I was cutting right into my newspaper deadline, trying to get it off to press before noon. Alyssa and Payton, to my relief, were outside playing. I had gone out to check on them and they were telling me how cozy warm in was inside the bales of hay. There were 4 bales, 2 were on the bottom about 1 1/2 feet apart and the other 2 laid across the top over the space, leaving just enough space for my 2 little kids. They wanted to have a fire to play like they were camping (I think they were remembering the Pioneer Trek we went on earlier this summer). I told them it would be fine to have a PRETEND fire. That wasn't good enough for Payton. Apparently, he knows where the matches are kept. He sneaked inside, climbed up on the kitchen counter and helped himself to a small box of matches from the very back corner of the cabinet, and went back outside. Meanwhile, I was hurriedly sending files via the internet as I received a couple phone calls. Alyssa came in and patiently waited for me to hang up before informing me that "Payton burned up Daddy's hay." Who knew Payton could even light a match!?!? I have thanked my Heavenly Father again and again that our children were not inside the hay when that match was lit.

Eli and I talked about fire dangers the rest of the day and also continuously expressed our gratitude that no one was hurt. My lesson: Get a babysitter on deadline day.

Saturday, August 1, 2009

County Fair

We made it back from summer vacation just in time for the County Fair.
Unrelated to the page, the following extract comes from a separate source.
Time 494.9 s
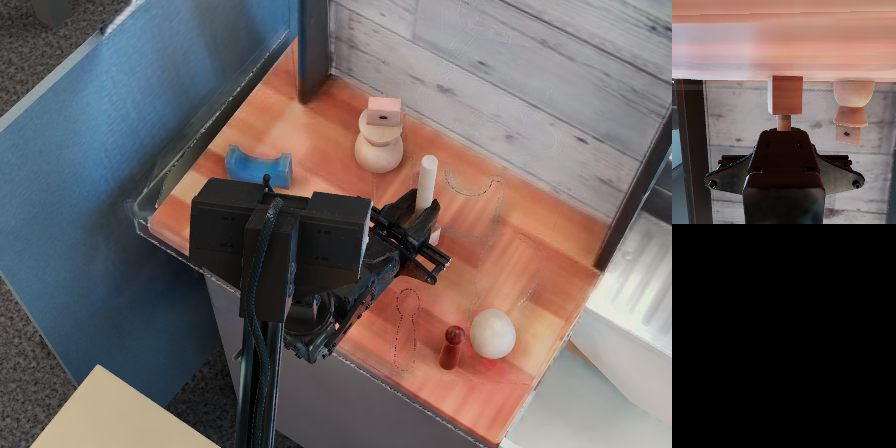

We spent most of our time in the petting zoo. There were lots of goats. We bought feed for them, but, if you weren't paying attention they'd grab the cup right out of your hand and dump the whole cup full into their mouth.


Payton's climbs up everything these days. I am constantly telling him "come on down from there" or "that's not a jungle gym," which is kind of funny because I don't think he even knows what a jungle gym is. Do they have those on playgrounds anymore?


Brushing the cow seems to be much more fun than last year. Alyssa gave Payton all the instructions so that he would know what to do.


Inside, they had a giant kaleidoscope display. It was fun for maybe a minute. I was very disappointed that they didn't have more in there for kids to do. Last year they has several different play areas and both days we went they enjoyed playing in them. Oh well.


We did make it in time to milk the cow. I got pictures of both Payton and Alyssa but I couldn't get my camera to focus on Payton. I am having a few issues with my new camera. It does have some nice features, but it really lacks in the "point-and-shoot" department.


And finally, we ended with the best part of the whole event. The rides!


This year we stayed 1/2 a day and that was plenty of time. Last year we spent 2 evenings here. It seems like there was much more for little kids to do last year. But, still, we had fun and we'll do it again next year (on opening day the rides are only $1).